Я понял. Война с Израилем. Но когда? Если такая спешка, она может быть и завтра. Знают ли об этом в Израиле?

Завтра… Это была суббота, Йом Кипур — Судный день. Самый святой день для евреев. Я ещё не имел представления о еврейских традициях, праздниках, памятных днях и тем более о том, как их следует отмечать. Знал только, что в Судный день надо соблюдать пост. Ничего не ел и не пил. Соблюдал. А вечером мы узнали, что Египет и Сирия внезапно напали на Израиль. Война оказалась для Израиля полной неожиданностью. А я ведь знал о ней ещё накануне и, вероятно, мог предупредить. Но как?

Голод того Йом Кипура приобрёл для меня, для непонимающего, особый смысл — наказание за то, что не сумел помочь своему народу.

На следующий день сын пришёл домой взбешённый. Рассказал, что на площади Ленинского комсомола у газетных стендов народ радостно читает сообщения о поражении израильтян. Читают, что в одном из бункеров египтяне взяли в плен израильского офицера. Кто-то сказал: «Я бы с него живьём шкуру содрал». И все, разумеется, одобрили. А сын должен был смолчать, вместо того, чтобы набить морду этому добровольцу-шкуродёру. Мне был понятен гнев сына. Набить морду — само собой разумеется. Но я-то был лишён большего. Я был лишён возможности оказывать квалифицированную медицинскую помощь раненым израильским воинам.

В понедельник до меня дошли слухи о том, что из киевского аэропорта Борисполь с интервалом в полчаса вылетают в Сирию огромные «Ан-22», груженные оружием и боеприпасами. А ещё слухи донесли, что там же, в Борисполе, советские «добровольцы» ждут команды отправиться на войну с Израилем. Советские «добровольцы» лётчики и ракетчики уже воевали против Израиля в Египте. Я знал, что их трупы привозили на родину, и очень сожалел, что вместе с ними в цинковых гробах не привозят тех, кто отдал им команду воевать за арабов.

Именно в эти дни главный хирург Армении, профессор Рубен Лазаревич Поронян пригласил меня в Ереван проконсультировать шестнадцатилетнюю девушку, которой предстояла высокая ампутация бедра.

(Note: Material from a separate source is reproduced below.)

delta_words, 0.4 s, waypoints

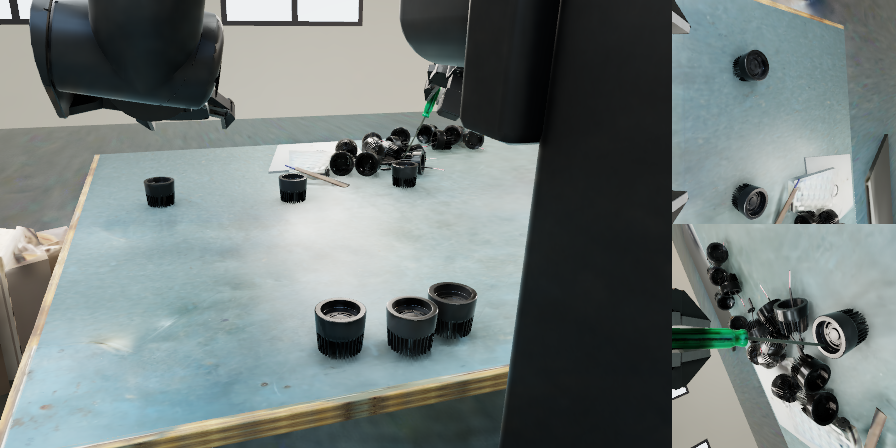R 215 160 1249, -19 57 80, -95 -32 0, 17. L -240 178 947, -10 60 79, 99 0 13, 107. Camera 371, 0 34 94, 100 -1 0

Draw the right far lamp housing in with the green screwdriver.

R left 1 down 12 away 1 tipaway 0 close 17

С женой мы давно мечтали посетить Армению. Да и многие мои бывшие больные, которых я оперировал, приглашали в гости. Короче, с женой и сыном мы вылетели в Ереван.

Не помню, присутствовала ли на консультации мать девушки. Но отец! С какой болью, с каким отчаянием смотрел он на присутствовавших врачей!

Искуснейший ювелир, он родился в Каире и жил там до времени, когда решил репатриироваться, до приезда в Ереван. Тяжело началась его жизнь в советской Армении. В Союз художников выдающегося мастера не принимали, считая его ремесленником. Представляете себе ремесленником, скажем, Фаберже? Но и ремесленнику нормально работать не давали, так как он имел дело с золотом, серебром и драгоценными камнями. А ведь он представления не имел об этих запретах и вообще о советской системе. Но искусство его в конце концов стало известно. Католикос Вазген Первый сделал его своим персональным ювелиром. Чего ещё мог он желать?